Helminth ova contained in the wastewater (treated or raw) and sludge can contaminate both surface (e.g. spinach and parsley) and underground (e.g. carrots and radish) crops (Navarro et al. 2009; Navarro & Jimenez 2011; Rostami et al. 2016). It has been reported that up to 90% of helminths ova present in the irrigated water can get onto green and leafy vegetables such as spinach and parsley with magnitude of 1 ovum/10 gm vegetable (Amahmid et al. 1999; Vuong et al. 2007; Navarro & Jimenez 2011). The magnitude of the contamination in subsurface vegetables, however, is much (98%) lower than in leafy vegetables (Amahmid et al. 1999). This is because the leafy vegetables like spinach, lettuce and cabbage have large contact areas for STHs ova/larvae. In addition, the magnitude of the contamination increases in the rainy season (Vuong et al. 2007) due to either flooding or shifting helminth ova/larvae from the ground to the vegetables by rain. Similarly, helminth ova present in the wastewater could accumulate in fish or shellfish through a feeding mechanism where they survive until finding the human host. The potential health risks to this groups can increase with the growing trend of eating raw vegetables and seafood for the sake of nutrients. Additionally, the international transportation of fruits, vegetables and seafood has increases the human health risks in global scale.

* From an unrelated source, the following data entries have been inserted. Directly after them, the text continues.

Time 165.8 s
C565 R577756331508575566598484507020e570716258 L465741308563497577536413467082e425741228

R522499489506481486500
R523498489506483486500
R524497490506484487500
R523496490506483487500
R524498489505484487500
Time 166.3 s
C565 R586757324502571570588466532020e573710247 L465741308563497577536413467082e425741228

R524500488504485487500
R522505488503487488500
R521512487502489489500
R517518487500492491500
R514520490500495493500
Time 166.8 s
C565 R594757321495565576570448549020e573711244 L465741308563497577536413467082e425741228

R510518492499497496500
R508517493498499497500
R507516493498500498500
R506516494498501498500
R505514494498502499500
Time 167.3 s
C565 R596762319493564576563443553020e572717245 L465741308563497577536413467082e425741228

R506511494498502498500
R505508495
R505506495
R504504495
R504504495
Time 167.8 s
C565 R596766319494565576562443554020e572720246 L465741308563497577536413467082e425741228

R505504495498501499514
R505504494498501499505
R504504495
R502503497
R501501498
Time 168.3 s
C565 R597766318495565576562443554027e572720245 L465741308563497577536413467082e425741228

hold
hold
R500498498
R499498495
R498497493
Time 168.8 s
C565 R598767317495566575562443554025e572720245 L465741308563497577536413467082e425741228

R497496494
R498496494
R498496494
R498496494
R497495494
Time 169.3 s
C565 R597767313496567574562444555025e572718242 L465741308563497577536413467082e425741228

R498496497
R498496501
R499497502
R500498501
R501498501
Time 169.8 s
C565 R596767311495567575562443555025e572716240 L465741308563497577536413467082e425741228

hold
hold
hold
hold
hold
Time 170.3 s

Gardens, parks and sporting venues that use wastewater for irrigation and waterways contaminated with wastewater runoff can contain viable helminth ova. Using those land or waterways for recreational activities is another indirect way of human exposure to helminth ova/larvae present in wastewater (Horweg et al. 2006; Moubarrad & Assobhei 2007; King 2010). It has been demonstrated that school-aged children playing in a wastewater-irrigated park had an 18% higher rate helminths infection than those did not used the park (Moubarrad & Assobhei 2007). Pets, especially dogs, can carry helminth ova/larvae home from outside where there is helminth contamination (Gyawali et al. 2013), and thereby transmit to humans. This issue however, can be reduced by adopting good hygiene practices.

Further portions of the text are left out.